Baharı beklerken ömrüm kış oldu!
23 Şubat 2013, CumartesiTweet |
“Baharı beklerken ömrüm kış oldu
Gözümde her zaman biraz yaş oldu
En güzel duygular bana düş oldu
Yorgunum dostlarım yorgunum artık“ diye devam eden şarkının sözleri, sanırım çok şey anlatıyor.
Ülkemizde ve dünyada çok mutlu yaşayabilmek için inançsız, duyarsız, mantıksız, aklını kullanmayan biri olarak mı mümkün diye düşünmeye başladım.
Dün “doğru” olan bugün “yanlış” olmalı ama dünün yanlışı bugünün doğrusu haline gelince aklım mantığım çok fazla kabullenmiyor bu durumu.

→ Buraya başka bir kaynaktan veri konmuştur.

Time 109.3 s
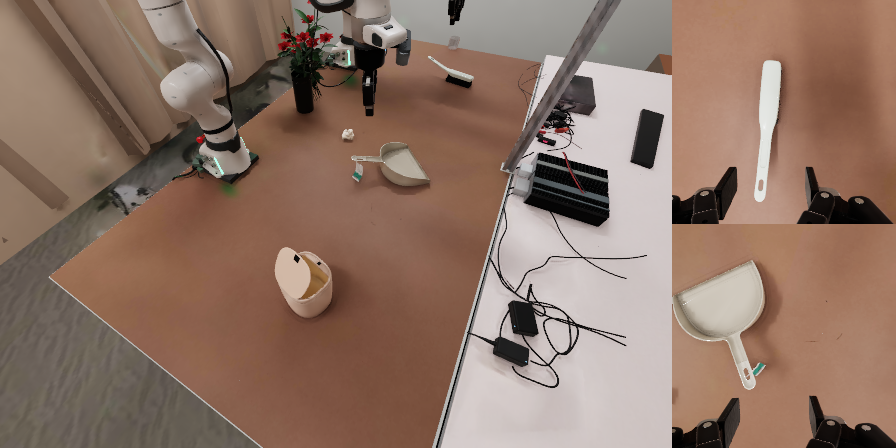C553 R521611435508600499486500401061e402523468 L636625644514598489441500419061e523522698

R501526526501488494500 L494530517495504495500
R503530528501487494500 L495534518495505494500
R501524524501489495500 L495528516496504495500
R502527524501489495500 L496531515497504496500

Ülkemizde aklın durduğu birçok mesele ile uğraşan bir milletiz. Doğunun birinci önceliği İmralı ve Siyasette gündemde olan kepazelikler midir?

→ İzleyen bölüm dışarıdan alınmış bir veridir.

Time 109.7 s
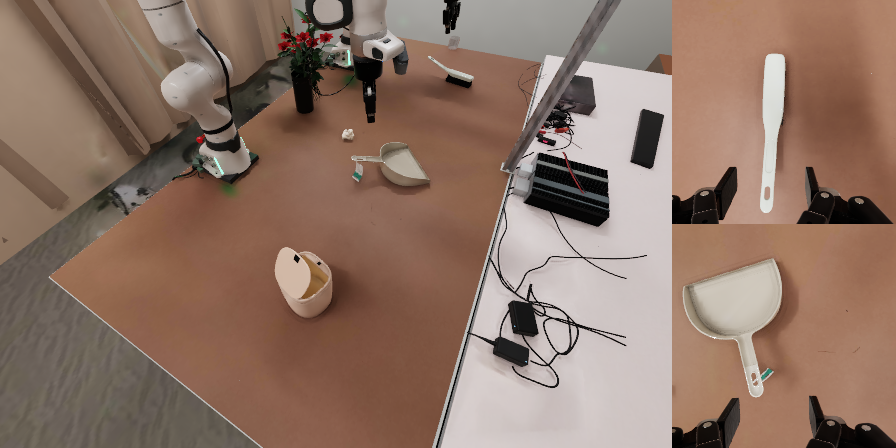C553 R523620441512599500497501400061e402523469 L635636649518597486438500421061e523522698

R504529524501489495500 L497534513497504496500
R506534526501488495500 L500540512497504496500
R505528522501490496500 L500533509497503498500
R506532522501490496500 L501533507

Batı da yaşayanların sorunları yok mu? Onların talep ve beklentilerine neden kimse karşılık vermez!
Küçük sanayici, köylü ve küçük çiftçi her gün çöküyor ama biz her gün İmralı, Kandil, Silivri konuşmaya devam ediyoruz. Oysa herkes kim hata yapmış ise cezasını çeksin demektedir. Ama hata yapanın hatası “ acaba var mı yok mu” kusur işleyenin “acaba gerçekten kusurlu mu kusursuz mu” katillerin ise acaba “öldürmüşmüdür yoksa öldürmemiş midir” şeklinde uzayıp giden halkın kin ve nefretini hergün biraz daha artıran halk gözünde terör zanlısı vatandaşlar bu kadar gündemde olmamalı bunlar sürece pozitif katkı yapmaz aynen BDP'nin Karadeniz turu adı altında yapmaya çalıştığı sonuçları baştan belli bir durum gibi.
Mesele sadece ülke yönetiminde bulunanlarla ilgili değil elbette yerelde de benzer yansımaları var. Efendim o şu partiden, bu şu partiden, o şöyle yapmış bu böyle yapmış. Evet öyle yapmış ama partisinin farklı olması çok önemli değil ki? Bu ülkenin vatandaşı ne fark eder partisi değil mi?
Hükümetimizi “tek başına yönetiyor kimseyi dinlemiyor” diye eleştirenler. Şehrimizi CHP li başkan yönetiyor ama “ kimseyi dinlemiyor” eleştirilerinin iç içe girdiği ve çıkmaz bir durum aldığı ülkedir benim memleketim.
Üyeleri perişan iken “ memleket güllük gülistanlık” diyebilen oda, birlik, federasyon, konfederasyon başkanlarının olduğu ülkedir benim ülkem.
Üç kuruş reklam ve gelir menfaati için “ bu kişi veya kurum ülkemiz için çok büyük şanstır” diyebilenlerin yaşadığı ülkedir benim ülkem.
Oysa benim beklentim bu değil ki? Herkesin kardeşçe sarıldığı, ülkenin kaynaklarının adaletli ve eşit şartlarda kullanıldığı, inancı, dili, ırkı bakılmaksızın insana insanca muamelenin yapıldığı bir ülke bekliyorum. Ama gel gör ki biz hala daha 100 yıl öncesinin gündemi ve programıyla yönetilmeye devam ediyoruz. İktidara gelmeden önce yanlış olanlar iktidar olduktan sonra da yanlış olursa o zaman ben daha mutlu olacağım. Partiyi purtiyi bırakın da, biraz yaşanan kepazelikleri görmeye çalışın. Hangi partiden olursak olalım şöyle çevreye bir bakalım, gerçekten bahar geliyor mu? Yoksa baharı beklerken KIŞ'a mı dönüyoruz?